ROM GENUA VORHERIGES – Um das spezifische Gewicht eines Spiels zu beschreiben, wie z Rom-Genua Wir müssen uns auf die Präzedenzfälle der letzten Jahre beziehen. Dennoch bleibt es eine schwierige Aufgabe, sich davon zu lösen 28. Mai 2017: ein historischer Tag, der in die Ikonographie und Legende des Giallorossi-Clubs einging. An diesem Nachmittag begrüßte ihn ein Olimpico in einem melancholischen Kleid Francesco Totti: Der Abschied des historischen Kapitäns vom Fußball, Flagge und Symbol des römischen Christentums, hat für die 70.000 Fans mit Tränen in den Augen die Welt zum Stillstand gebracht. Ein Ereignis, das einen unwiederbringlichen Bruch herbeiführte, als die Roma offiziell in eine neue Ära eintraten und das vielleicht aufregendste Kapitel ihrer Geschichte in die Archive schickten.

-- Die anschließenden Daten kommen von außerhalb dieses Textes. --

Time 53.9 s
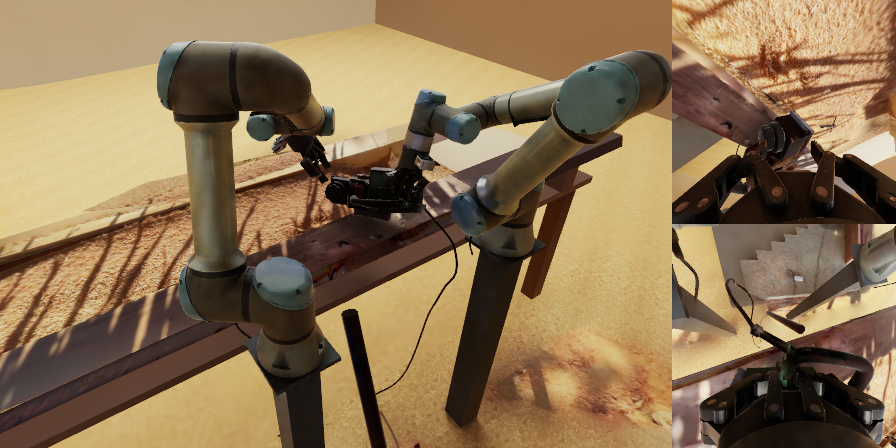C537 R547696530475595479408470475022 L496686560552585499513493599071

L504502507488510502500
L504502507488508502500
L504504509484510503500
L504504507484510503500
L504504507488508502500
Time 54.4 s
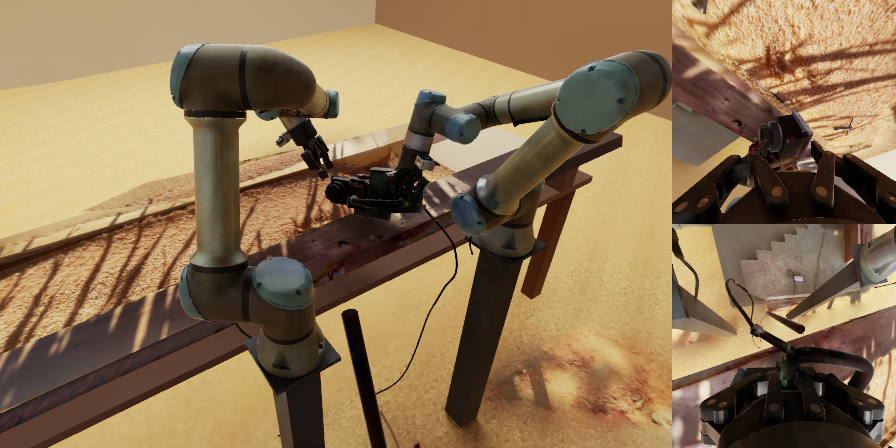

Doch überschattet von einem Moment, der das Heilige und das Profane wie den Abschied der „Pupone“ von den Giallorossi verbindet, trat am selben Tag ein anderes „Kind“ auf der Geschichte herum, um sie neu zu schreiben. Es geht um Pietro Pellegridas darin 3-2 markiert die drittjüngstes Tor in der Geschichte von Eine Liga: Auf dem Personalausweis steht das Datum 17. März 2001, das Netzwerk gelangt also zu 16 Jahre Und 72 Tage. Kurz gesagt, ein Spiel, das die Gegenwart und die Vergangenheit unserer Meisterschaft wie ein ununterbrochener Faden vereint. Von da an können wir das 3-2 vom 16. Dezember 2018 erwähnen. eines der ersten Male, bei dem die Var bricht in den Rhythmus eines Spiels ein und unterbricht das Spiel anlässlich des Tores von Lazovic für viele Minuten. Wenn wir uns den letzten Präzedenzfall ansehen, müssen wir unseren Blick darauf richten Achtel Von Italienischer Pokal des letzten Jahres, mit dem endgültigen 1:0 unterschrieben Dybala. Bis heute jedoch Rom-Genua Realistisch betrachtet gilt es als letzter Zug, der noch Hoffnungen auf die Champions League macht: ein Zeichen dafür, dass dieses Spiel nie aufhört, Emotionen hervorzurufen.